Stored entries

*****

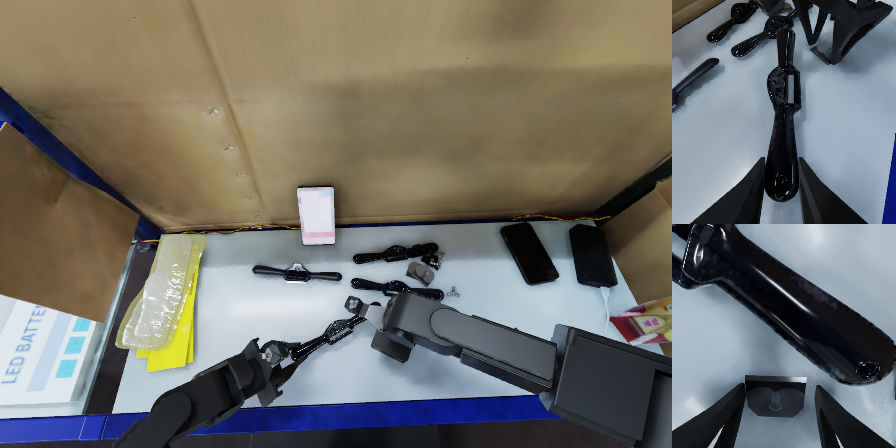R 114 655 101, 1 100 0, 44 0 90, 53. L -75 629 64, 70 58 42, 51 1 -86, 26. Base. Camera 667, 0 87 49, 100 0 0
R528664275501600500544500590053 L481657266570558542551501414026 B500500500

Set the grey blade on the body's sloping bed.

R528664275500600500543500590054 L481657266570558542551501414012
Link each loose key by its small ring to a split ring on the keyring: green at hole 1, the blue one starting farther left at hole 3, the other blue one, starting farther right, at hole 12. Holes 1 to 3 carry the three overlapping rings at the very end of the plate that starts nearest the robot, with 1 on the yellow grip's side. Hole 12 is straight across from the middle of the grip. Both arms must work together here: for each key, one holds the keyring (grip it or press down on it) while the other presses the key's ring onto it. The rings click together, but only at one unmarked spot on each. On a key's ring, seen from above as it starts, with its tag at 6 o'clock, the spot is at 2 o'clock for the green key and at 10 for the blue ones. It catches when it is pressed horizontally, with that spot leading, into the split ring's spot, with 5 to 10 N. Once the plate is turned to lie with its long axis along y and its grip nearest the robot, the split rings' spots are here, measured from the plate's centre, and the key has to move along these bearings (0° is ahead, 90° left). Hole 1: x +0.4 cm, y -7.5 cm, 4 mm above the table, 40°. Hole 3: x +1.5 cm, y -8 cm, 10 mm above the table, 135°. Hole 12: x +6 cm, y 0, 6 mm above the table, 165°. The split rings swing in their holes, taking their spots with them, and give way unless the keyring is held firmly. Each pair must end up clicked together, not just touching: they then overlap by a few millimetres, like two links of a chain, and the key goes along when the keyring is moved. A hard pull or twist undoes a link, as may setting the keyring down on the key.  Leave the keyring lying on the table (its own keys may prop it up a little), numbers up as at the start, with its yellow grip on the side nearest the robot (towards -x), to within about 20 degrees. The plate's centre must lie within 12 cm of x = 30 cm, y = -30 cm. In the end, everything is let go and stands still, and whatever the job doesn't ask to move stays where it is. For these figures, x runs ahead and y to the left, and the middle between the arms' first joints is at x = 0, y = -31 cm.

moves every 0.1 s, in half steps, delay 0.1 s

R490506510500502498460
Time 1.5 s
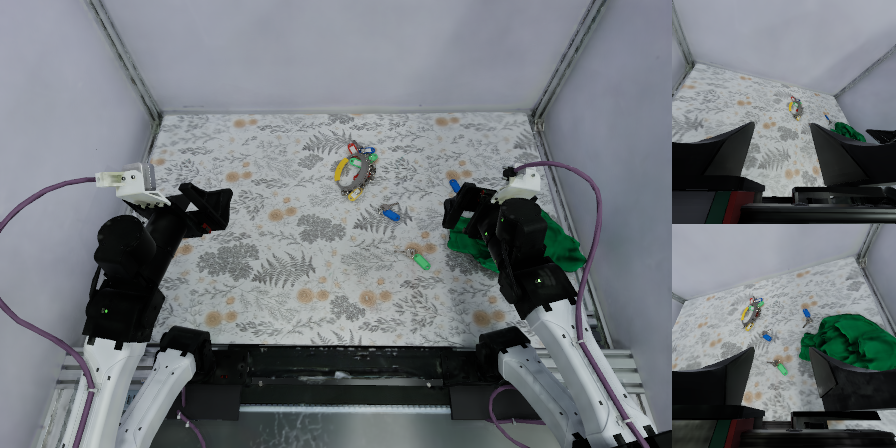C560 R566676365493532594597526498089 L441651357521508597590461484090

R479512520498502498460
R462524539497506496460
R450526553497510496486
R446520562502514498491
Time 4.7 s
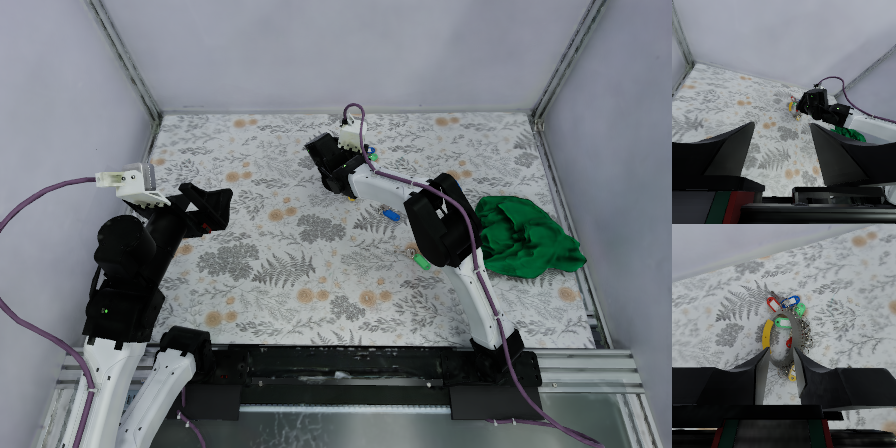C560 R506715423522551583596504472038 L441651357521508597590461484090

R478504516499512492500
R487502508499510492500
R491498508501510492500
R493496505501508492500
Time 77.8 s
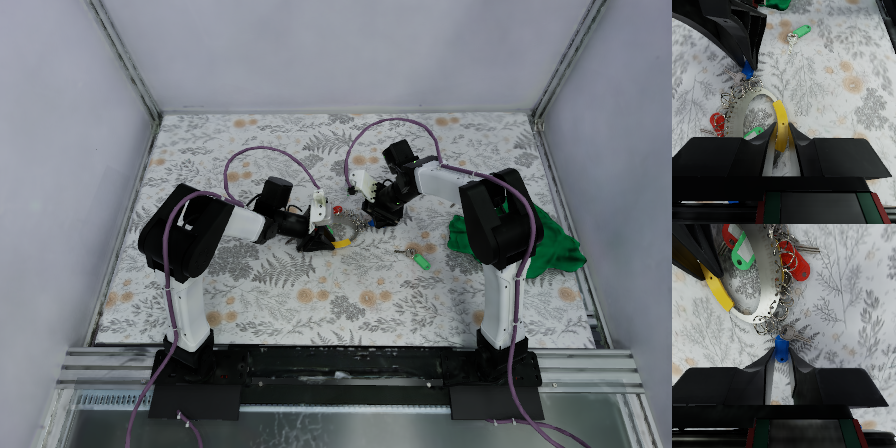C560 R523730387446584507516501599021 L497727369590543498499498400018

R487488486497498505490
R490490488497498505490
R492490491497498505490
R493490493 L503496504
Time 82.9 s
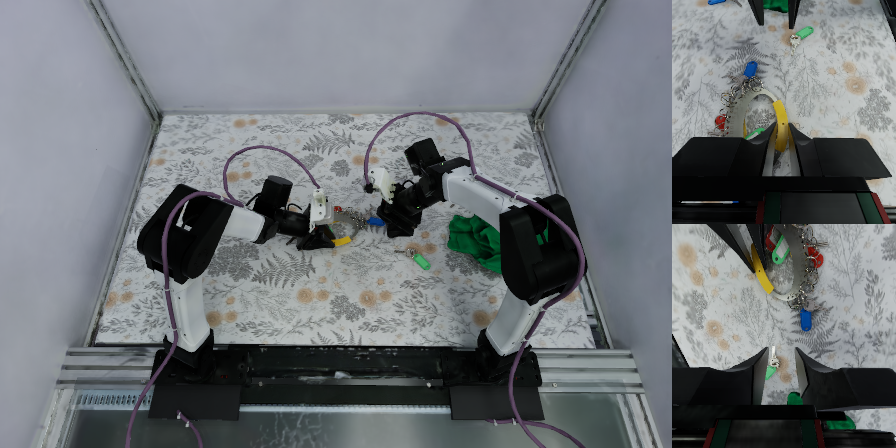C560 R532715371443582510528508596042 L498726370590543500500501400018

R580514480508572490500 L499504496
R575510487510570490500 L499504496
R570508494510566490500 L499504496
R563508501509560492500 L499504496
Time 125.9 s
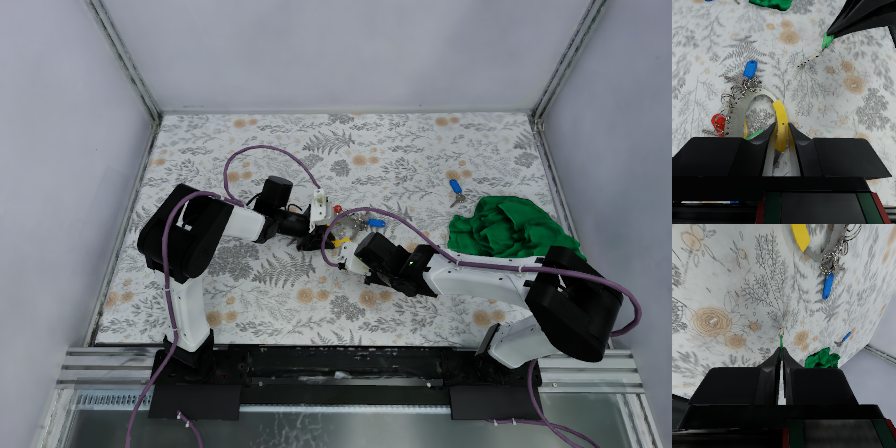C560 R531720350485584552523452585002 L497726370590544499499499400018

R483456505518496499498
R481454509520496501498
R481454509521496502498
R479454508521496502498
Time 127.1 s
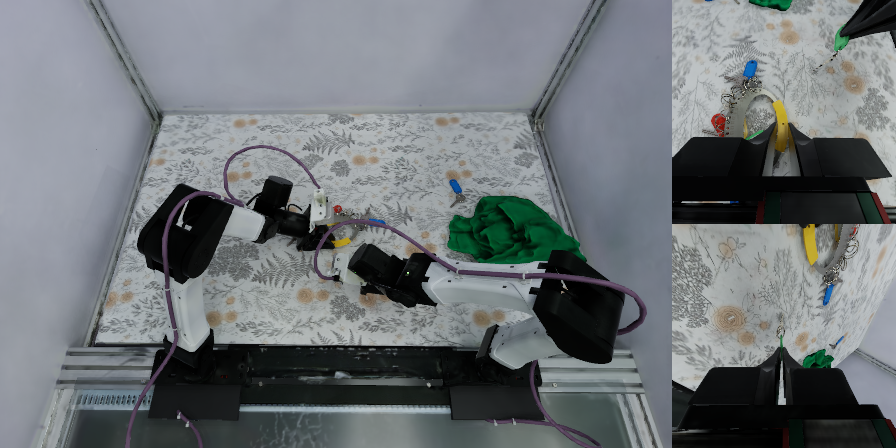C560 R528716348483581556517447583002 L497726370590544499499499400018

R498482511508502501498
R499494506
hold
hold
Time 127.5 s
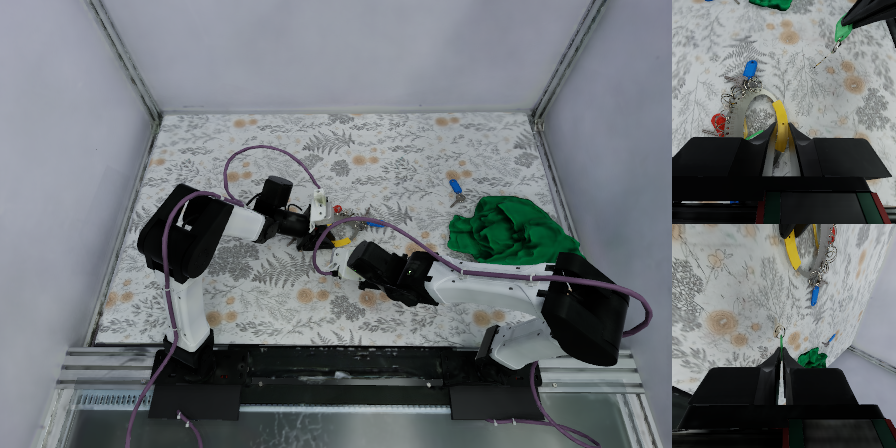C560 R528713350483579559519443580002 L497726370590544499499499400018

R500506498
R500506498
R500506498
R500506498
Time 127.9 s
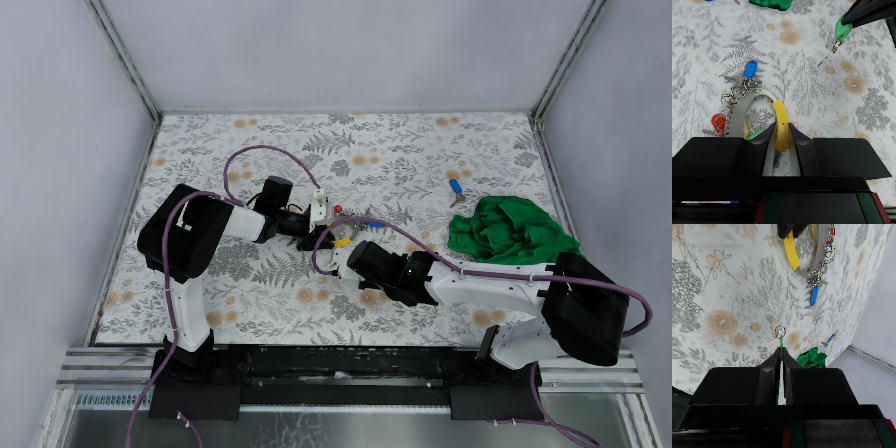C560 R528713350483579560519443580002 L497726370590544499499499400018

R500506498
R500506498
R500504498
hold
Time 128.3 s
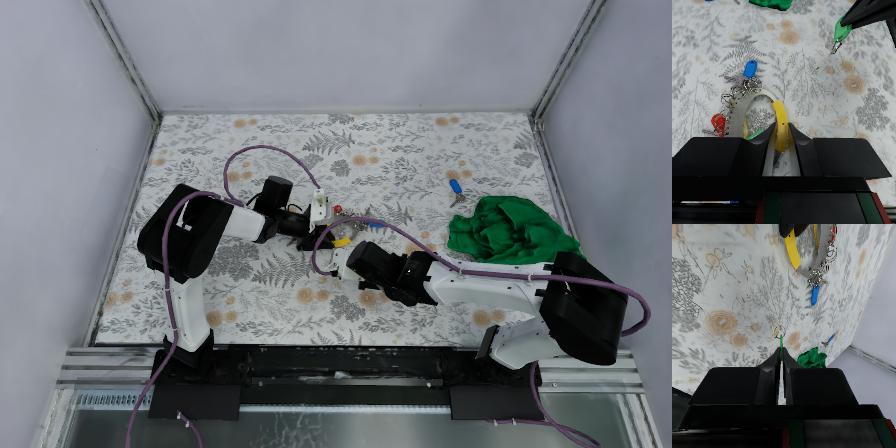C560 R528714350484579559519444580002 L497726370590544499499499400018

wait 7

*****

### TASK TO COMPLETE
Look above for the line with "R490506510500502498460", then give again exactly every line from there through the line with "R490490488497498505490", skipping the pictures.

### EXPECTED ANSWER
R490506510500502498460
Time 1.5 s
C560 R566676365493532594597526498089 L441651357521508597590461484090

R479512520498502498460
R462524539497506496460
R450526553497510496486
R446520562502514498491
Time 4.7 s
C560 R506715423522551583596504472038 L441651357521508597590461484090

R478504516499512492500
R487502508499510492500
R491498508501510492500
R493496505501508492500
Time 77.8 s
C560 R523730387446584507516501599021 L497727369590543498499498400018

R487488486497498505490
R490490488497498505490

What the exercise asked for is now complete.